After my local server stops hosting the file, where does the file go?

Since I have an extremely limited background in tech, I am having difficulty wrapping my head around the fundamentals of IPFS. That said, of what I do understand from a consumer point of view, I am extremely excited about the potential this can create in the world.

While doing some internal test, I uploaded a file and sent it to my friend: https://ipfs.io/ipfs/QmPNVt1aNN4KTZhjtS91PtRgrdNCcEL6N2sooScfWfgh42

However, after I stopped running my local “Daemon” server, the file still seems to be active and view-able (even though no other person has this file… that I know of). Can you help me understand, how is this link still active even though I am not hosting it on my server anymore?

Thanks,

There are two nodes currently seeding the file. If this is not your own and your friend’s nodes, then someone else has cached or even pinned the file, i.e. it’s visible to everyone who knows its multihash, as long as these two nodes are online.

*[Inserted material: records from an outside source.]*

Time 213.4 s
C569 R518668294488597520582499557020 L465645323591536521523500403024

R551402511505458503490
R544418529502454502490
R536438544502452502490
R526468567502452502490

ipfs dht findprovs QmPNVt1aNN4KTZhjtS91PtRgrdNCcEL6N2sooScfWfgh42
QmSFb4crR8GaDw9Ypb1GSAuhmVheQyo9cMfDqtYjQEvRpD
Qmbut9Ywz9YEDrz8ySBSgWyJk41Uvm2QJPhwDJzJyGFsD6

Note: The gateway probably also has the file cached (it usually caches nodes for a few hours at least).

Thank you for the reply, that clears up a lot. If you don’t mind, that prompted just a few last questions:

  1. For a device to become a “node”, do they have to have ipfs running on their end? For example, if I email the hash link above to a friend (Who has never even heard of ipfs) and they open it, are they now a node? Or must they be running the daemon?

  2. After I shut down the terminal running “Daemon”, is my node still active? How can I check?

  3. The “Gateway” you mentioned sounds like a good feature in keeping early links alive. That said, I am still confused on “where” the gateway is saving this information. Does IPFS have insight/control of the gateway?

I apologize if these questions are trivial or using incorrect terms. I want to bring this technology to the masses/every day person, so understanding this foundational flow is helpful. Thanks for your time.

Good questions.

Once a file is added, it is replicated in the IPFS network, other nodes will cache a copy. So even if you stop your node, other’s can still get the data!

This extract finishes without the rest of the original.